Brain Regions and Functions

• Cerebrum: Responsible for higher-level cognitive functions
• Cerebellum: Coordinates movement and balance.
• Medulla Oblongata: Controls vital functions like breathing and heart rate.
• Pons: Relays signals between the cerebrum and cerebellum.
• Midbrain: Involved in motor control, vision, and hearing.
• Thalamus: Relays sensory and motor signals to the cerebral cortex.
• Hypothalamus: Regulates body temperature, hunger, and thirst.
• Corpus Callosum: Connects the left and right cerebral hemispheres.
• Meninges: Protective membranes surrounding the brain and spinal cord.

Endocrine System

• Glands secrete hormones directly into the bloodstream.

Hormones

• A chemical messenger produced by endocrine glands and transported in the bloodstream to target cells, for example, insulin regulates blood sugar levels.

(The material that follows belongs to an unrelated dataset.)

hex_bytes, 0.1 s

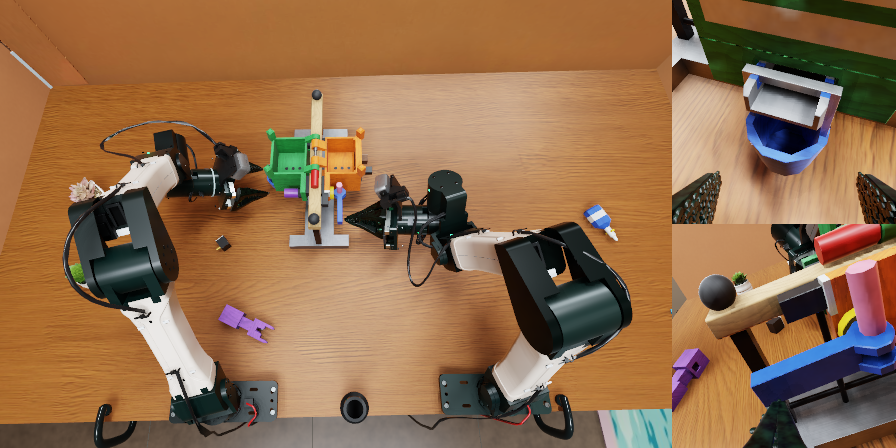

Endocrine Glands and Hormones

• Pineal Gland: Secretes melatonin, which regulates the sleep-wake cycle.
• Pituitary Gland: Secretes many hormones.
  • Human Growth Hormone: Stimulates growth and cell reproduction.
  • Thyroid Stimulating Hormone: Stimulates the thyroid gland
  • Antidiuretic Hormone: Promotes water retention by the kidneys.
• Thyroid Gland: Secretes thyroxine and calcitonin.
  • Thyroxine: Regulates metabolism.
  • Calcitonin: Lowers blood calcium levels.
  • The thyroid gland acts like a metabolic thermostat by releasing hormones that control metabolism.
• Parathyroid Gland: Secretes parathyroid hormone, which increases blood calcium levels.
• Adrenal Gland: Located above the kidneys.
  • Adrenal Cortex: The outer part of the adrenal gland.
  • Cortisol: Regulates stress response and metabolism.
  • Aldosterone: Regulates sodium and potassium levels.
  • Adrenal Medulla: The inner part of the adrenal gland.
  • Adrenaline: Increases heart rate, blood pressure, and energy.
• Pancreas: Secretes insulin and glucagon which regulate blood sugar levels. glucagon increases blood glucose levels.
  • Insulin: Lowers blood glucose levels by promoting the uptake of glucose by cells.
• Ovaries: Produce estrogen and progesterone, which regulate female reproductive functions.
• Testes: Produce testosterone, which regulates male reproductive functions.

Feedback Loops

• Negative Feedback Loop: A process where the end product inhibits its own production, maintaining balance.

Short-Term vs Long-Term Stress Response

• Short-Term: Primarily involves the nervous system (sympathetic).
• Long-Term: Predominantly involves the endocrine system (cortisol).

Nervous vs Endocrine

• Nervous system responses are typically more rapid due to the direct electrical and chemical signaling.
• Endocrine responses are slower but have longer-lasting effects.